Just last year they were in a gastropub with their wives, watching the rugby world cup, when four foul-mouthed barflies started to get too rowdy for McNab’s taste. He asked them politely to watch their language, but when one of them squared up to him a switch flipped.

“You see that with psychopaths,” recalled Kevin with a kind of awe. “His eyes just changed, they were ice-cold. He put his hand on the guy’s forearm and he said, ‘The door is over there; you, you, you and you get out’. And they did. I’m studying this now; I want to know if this is something you can method act, something you can fake, or whether you need to know deep down inside of you that you can rip these men apart.”

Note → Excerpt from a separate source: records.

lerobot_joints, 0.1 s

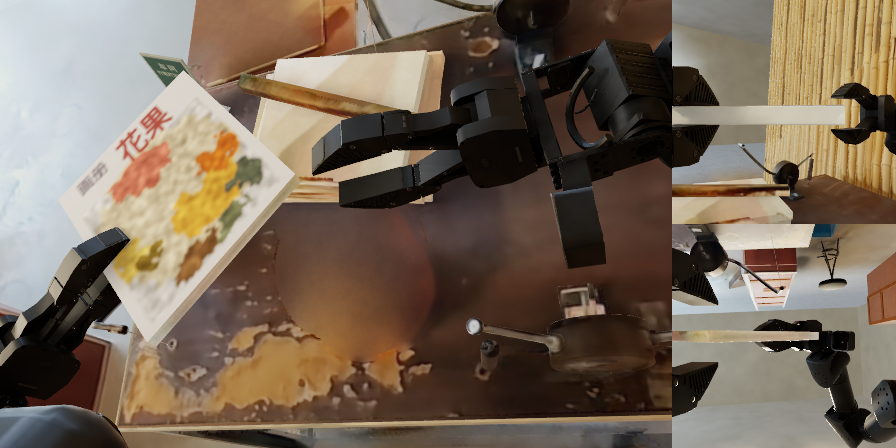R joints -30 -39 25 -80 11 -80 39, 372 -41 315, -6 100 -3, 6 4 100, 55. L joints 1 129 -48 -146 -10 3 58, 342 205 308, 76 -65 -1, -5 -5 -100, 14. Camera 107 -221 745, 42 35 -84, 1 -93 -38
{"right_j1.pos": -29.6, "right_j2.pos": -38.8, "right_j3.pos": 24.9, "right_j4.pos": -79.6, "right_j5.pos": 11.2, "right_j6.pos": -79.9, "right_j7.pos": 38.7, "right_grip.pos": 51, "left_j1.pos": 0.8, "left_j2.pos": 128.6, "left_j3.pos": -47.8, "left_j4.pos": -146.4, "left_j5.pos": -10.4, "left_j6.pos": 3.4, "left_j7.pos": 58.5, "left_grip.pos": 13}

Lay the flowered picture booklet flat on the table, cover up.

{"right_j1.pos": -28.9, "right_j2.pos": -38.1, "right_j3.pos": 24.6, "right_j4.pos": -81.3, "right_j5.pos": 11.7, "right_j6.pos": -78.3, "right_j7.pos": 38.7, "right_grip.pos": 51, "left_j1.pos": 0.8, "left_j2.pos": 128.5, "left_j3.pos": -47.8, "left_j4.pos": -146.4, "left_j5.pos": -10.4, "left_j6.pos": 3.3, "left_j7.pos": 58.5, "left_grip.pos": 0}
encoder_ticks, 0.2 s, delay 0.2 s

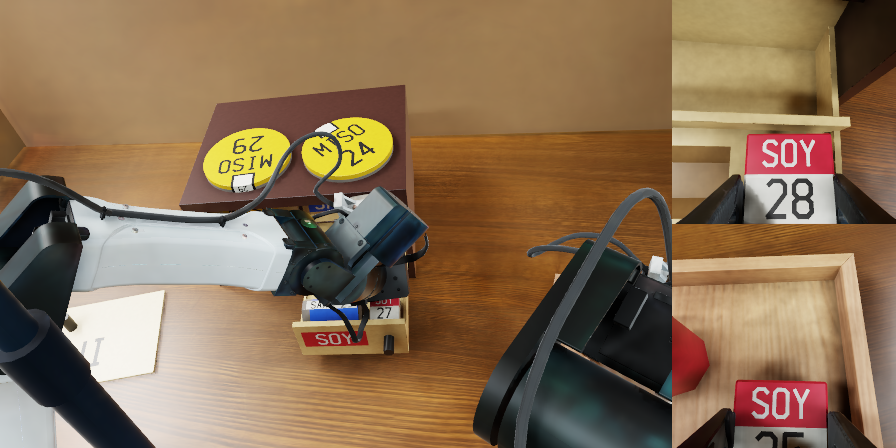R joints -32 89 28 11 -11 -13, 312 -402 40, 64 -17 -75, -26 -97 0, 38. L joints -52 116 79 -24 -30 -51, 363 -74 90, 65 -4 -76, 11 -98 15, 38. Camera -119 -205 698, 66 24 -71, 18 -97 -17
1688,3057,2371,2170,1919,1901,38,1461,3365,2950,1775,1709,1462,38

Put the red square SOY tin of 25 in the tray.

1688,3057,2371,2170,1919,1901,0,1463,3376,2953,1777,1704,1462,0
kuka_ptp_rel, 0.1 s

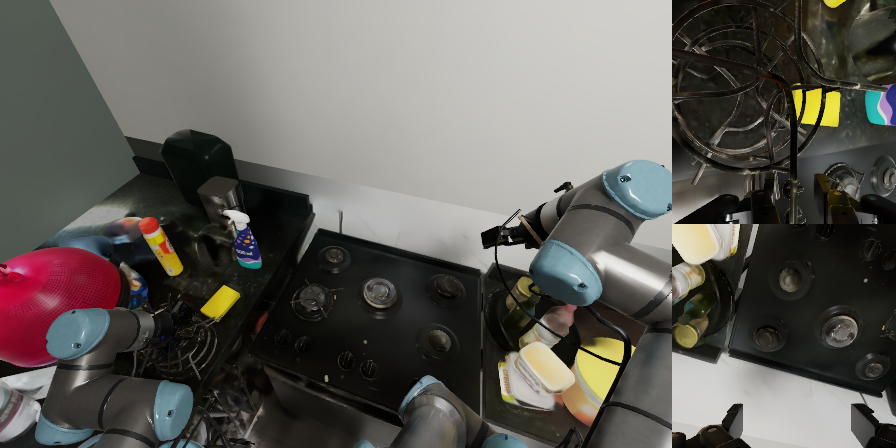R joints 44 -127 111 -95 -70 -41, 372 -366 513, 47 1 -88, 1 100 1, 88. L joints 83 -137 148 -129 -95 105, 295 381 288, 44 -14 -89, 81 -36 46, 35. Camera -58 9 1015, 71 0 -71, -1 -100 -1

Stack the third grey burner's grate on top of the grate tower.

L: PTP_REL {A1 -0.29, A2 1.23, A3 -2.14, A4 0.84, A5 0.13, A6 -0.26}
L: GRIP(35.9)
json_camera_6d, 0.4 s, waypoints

That’s one for the psychopath, zero for the louts. The as-yet-unexplained ability to catch someone in a lie could be another tell-tale sign of psychopathy, and a rather enviable talent at that. Concluding his chat at the Festival of Literature, Kevin put our psychopathic tendencies to the test with real clips of family pleas for information after the disappearance of a loved one. Some were guilty, some were not. Not even the police at the time were able to tell who was lying. But Kevin’s psychopath subjects have been able to unmask the liars in two shakes of a lamb’s tail. I’m sad to report that (like the police) I was shamelessly duped by two murderers out of three, and the rest of the audience didn’t fare much better.

If not harnessing your baser psychopathic nature dooms you to a life of poverty, career suicide and makes you more vulnerable to cheats and swindlers, maybe taking a leaf from the psychopath’s handbook is not so ill-advised after all.